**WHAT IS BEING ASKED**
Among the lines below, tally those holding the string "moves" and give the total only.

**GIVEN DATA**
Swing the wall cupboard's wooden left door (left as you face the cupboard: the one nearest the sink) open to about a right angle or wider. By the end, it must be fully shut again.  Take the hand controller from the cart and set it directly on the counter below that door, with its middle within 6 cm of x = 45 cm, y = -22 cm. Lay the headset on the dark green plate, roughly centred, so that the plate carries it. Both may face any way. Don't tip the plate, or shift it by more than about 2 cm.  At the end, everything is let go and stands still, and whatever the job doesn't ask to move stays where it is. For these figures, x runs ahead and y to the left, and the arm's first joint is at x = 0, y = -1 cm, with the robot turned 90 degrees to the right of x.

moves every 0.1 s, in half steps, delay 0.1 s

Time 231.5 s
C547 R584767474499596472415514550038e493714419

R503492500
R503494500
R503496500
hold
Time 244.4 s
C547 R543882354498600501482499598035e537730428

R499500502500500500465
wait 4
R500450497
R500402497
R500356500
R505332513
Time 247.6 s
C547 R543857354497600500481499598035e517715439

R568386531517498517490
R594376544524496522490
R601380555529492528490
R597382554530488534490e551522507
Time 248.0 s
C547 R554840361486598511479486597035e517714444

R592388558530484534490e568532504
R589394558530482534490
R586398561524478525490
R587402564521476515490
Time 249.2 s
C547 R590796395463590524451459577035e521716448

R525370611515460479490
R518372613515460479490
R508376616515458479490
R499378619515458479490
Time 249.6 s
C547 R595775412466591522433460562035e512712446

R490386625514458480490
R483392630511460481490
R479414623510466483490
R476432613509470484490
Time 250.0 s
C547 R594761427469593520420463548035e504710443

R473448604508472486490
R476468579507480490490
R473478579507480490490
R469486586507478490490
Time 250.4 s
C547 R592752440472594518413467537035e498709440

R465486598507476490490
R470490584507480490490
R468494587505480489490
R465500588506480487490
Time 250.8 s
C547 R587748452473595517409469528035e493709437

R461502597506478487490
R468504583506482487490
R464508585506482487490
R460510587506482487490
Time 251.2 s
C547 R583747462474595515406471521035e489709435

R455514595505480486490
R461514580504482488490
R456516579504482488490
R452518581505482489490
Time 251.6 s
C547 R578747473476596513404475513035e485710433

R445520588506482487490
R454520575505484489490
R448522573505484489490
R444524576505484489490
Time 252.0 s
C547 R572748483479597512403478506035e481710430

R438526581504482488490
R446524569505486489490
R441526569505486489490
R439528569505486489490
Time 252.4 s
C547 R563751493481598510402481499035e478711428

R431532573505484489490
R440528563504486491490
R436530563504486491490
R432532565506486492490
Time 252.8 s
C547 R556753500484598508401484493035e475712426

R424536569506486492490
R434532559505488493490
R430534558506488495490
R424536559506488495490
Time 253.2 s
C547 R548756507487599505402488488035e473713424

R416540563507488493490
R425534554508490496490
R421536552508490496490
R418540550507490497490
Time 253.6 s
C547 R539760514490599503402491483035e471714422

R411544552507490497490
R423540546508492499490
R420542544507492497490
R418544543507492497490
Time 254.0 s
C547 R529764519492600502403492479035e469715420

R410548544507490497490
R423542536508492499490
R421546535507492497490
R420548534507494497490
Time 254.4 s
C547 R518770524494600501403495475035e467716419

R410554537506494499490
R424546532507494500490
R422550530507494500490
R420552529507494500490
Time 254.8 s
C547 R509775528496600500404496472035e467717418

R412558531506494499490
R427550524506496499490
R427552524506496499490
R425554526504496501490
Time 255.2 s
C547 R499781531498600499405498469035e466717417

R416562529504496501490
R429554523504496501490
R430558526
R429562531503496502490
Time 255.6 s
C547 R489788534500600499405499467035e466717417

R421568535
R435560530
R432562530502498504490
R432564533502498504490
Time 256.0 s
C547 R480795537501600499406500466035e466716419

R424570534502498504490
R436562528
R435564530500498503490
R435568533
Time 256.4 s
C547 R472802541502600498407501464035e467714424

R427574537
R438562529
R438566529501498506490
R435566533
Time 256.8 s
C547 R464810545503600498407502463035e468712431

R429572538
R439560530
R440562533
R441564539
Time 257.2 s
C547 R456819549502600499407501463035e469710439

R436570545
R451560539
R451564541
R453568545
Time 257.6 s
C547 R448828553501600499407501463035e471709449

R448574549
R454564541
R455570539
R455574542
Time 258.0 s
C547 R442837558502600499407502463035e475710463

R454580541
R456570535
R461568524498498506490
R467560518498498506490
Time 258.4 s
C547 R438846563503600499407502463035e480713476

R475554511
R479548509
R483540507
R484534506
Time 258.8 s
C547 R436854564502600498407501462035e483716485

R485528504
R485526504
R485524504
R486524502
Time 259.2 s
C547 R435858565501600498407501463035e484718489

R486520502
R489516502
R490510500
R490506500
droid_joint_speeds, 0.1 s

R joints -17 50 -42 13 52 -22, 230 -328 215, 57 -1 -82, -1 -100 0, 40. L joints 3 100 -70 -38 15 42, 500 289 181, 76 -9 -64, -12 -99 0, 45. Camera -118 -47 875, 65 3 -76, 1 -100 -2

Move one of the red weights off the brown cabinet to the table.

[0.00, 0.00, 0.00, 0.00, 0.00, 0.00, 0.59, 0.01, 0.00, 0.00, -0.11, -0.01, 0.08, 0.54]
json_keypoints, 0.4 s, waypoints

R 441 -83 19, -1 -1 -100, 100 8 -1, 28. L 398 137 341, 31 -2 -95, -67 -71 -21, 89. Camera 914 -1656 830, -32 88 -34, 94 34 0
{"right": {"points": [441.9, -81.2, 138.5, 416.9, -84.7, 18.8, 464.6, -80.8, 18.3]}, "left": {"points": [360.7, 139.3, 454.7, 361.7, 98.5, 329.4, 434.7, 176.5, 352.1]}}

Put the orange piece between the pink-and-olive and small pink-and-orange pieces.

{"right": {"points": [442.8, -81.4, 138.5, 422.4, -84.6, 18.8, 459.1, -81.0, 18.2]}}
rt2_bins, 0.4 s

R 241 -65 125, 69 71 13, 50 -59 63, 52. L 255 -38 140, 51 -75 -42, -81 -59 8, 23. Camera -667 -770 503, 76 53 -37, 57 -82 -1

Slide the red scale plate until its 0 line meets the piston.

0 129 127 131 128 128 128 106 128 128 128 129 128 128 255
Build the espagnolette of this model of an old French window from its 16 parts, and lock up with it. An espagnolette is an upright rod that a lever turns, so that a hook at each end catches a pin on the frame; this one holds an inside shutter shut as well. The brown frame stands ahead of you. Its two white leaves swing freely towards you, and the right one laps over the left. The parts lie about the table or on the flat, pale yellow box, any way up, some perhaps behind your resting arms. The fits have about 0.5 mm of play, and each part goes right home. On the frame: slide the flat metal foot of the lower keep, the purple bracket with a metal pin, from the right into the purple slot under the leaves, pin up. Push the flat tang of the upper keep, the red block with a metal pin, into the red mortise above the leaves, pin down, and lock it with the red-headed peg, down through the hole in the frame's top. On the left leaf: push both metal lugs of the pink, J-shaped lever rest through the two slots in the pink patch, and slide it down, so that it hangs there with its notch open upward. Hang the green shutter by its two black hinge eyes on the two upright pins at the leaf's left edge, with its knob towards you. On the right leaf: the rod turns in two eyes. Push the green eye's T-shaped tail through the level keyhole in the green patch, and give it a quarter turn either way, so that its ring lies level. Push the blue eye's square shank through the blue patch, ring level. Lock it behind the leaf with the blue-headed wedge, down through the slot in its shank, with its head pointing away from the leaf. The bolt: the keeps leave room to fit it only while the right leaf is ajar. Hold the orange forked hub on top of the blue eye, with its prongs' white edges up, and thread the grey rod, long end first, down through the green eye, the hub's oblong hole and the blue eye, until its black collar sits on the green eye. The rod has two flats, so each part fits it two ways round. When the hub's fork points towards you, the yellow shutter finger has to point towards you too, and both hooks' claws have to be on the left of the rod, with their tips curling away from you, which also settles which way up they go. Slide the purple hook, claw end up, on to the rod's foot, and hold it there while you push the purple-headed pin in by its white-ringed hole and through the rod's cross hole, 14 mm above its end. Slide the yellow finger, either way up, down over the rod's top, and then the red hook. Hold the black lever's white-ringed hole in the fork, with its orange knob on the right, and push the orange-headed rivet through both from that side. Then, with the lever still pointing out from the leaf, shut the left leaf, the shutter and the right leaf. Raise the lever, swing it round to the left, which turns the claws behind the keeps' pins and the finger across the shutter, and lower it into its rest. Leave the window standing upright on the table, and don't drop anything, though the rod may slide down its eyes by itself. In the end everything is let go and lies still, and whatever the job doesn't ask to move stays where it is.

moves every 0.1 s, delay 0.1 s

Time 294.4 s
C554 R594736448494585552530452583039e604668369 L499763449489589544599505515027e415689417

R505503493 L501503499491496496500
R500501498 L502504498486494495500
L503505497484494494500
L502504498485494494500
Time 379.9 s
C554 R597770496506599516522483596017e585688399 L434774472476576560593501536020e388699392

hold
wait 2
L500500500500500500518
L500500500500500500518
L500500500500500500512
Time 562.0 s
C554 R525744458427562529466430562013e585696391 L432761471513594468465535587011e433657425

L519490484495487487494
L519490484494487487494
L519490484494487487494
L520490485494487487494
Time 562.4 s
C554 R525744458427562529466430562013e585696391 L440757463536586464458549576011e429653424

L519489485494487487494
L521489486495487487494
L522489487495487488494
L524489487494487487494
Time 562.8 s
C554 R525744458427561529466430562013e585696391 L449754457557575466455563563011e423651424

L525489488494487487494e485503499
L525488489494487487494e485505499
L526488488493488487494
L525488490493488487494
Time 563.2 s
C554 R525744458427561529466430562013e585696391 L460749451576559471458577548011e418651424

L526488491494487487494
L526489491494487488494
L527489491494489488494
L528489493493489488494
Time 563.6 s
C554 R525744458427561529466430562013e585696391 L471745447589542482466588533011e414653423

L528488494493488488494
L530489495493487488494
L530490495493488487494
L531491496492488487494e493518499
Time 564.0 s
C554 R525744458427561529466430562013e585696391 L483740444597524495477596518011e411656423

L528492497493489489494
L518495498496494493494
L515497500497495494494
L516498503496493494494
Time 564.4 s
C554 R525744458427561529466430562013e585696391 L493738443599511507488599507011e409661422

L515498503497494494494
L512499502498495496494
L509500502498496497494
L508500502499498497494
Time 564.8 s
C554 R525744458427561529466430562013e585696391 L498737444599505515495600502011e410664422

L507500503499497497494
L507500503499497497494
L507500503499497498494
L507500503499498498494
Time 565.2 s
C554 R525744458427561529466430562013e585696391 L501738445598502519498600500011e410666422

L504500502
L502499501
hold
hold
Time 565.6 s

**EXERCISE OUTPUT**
2